19.2.5.4 Delete Rule

Delete alarm rule refers to the deletion of a single alarm rule. After the rule is deleted, it is directly destroyed and the alarm rule of the monitoring index can be added again.

19.2.6 View Bound Resources

Through the resource tags of the alarm template details, enter the alarm template resource binding management page, you can view the list and information of the bound resources, including the ID of the bound resource, template name, and template ID, as shown in the following figure:

relist

19.3 Alarm Record

The alarm record refers to all alarm records and information of the current account, and through the alarm record, the real-time historical alarm information is obtained.

alarmrecord

As shown in the above figure, the alarm record list information includes the indicator description of the alarm, the target ID, the template type, the label, the current value, the status, the importance, and the alarm time.

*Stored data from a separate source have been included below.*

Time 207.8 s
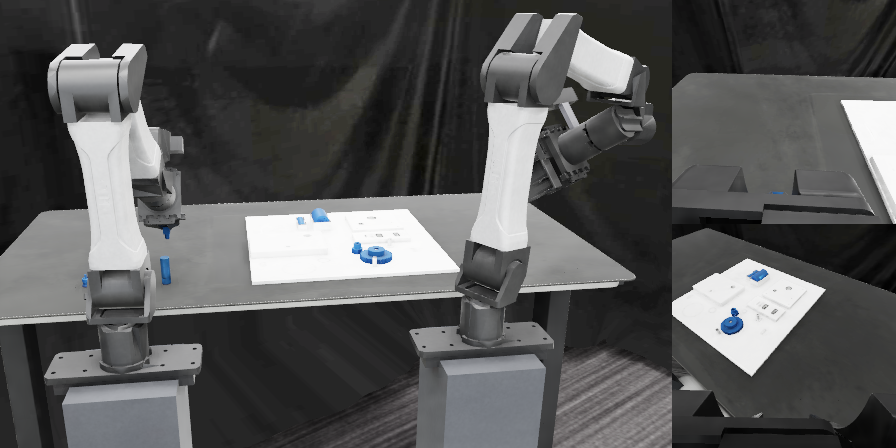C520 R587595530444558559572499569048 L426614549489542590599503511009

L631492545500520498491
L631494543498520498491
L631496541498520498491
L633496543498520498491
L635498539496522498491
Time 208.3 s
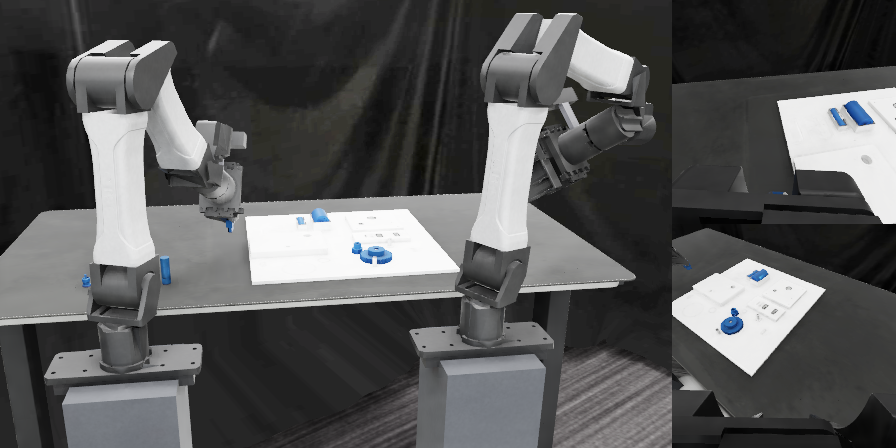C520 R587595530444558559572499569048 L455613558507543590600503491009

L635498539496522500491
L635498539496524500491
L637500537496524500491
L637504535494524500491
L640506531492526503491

  • Indicator description: The resource monitoring index item that triggers the current alarm record, i.e. the data source.
  • Template Type: The resource type and resource that triggered the current alarm record.
  • Label: Data disk information displaying disk space utilization metrics.;
  • Target ID: Resource ID of the alarm template monitoring.
  • Current Value: The data value of the monitored index of the current alarm record when the alarm is triggered or recovered.
  • Status: The current status of the alarm record is divided into triggering, pending triggering, and not triggering, and the status can be filtered according to the requirements.
  • Importance Level: According to the monitoring rules, the current alarm record’s importance level is displayed, including danger, important, and general. Alarm records can be filtered according to requirements.
  • Alarm time: The specific time when the alarm rule is triggered.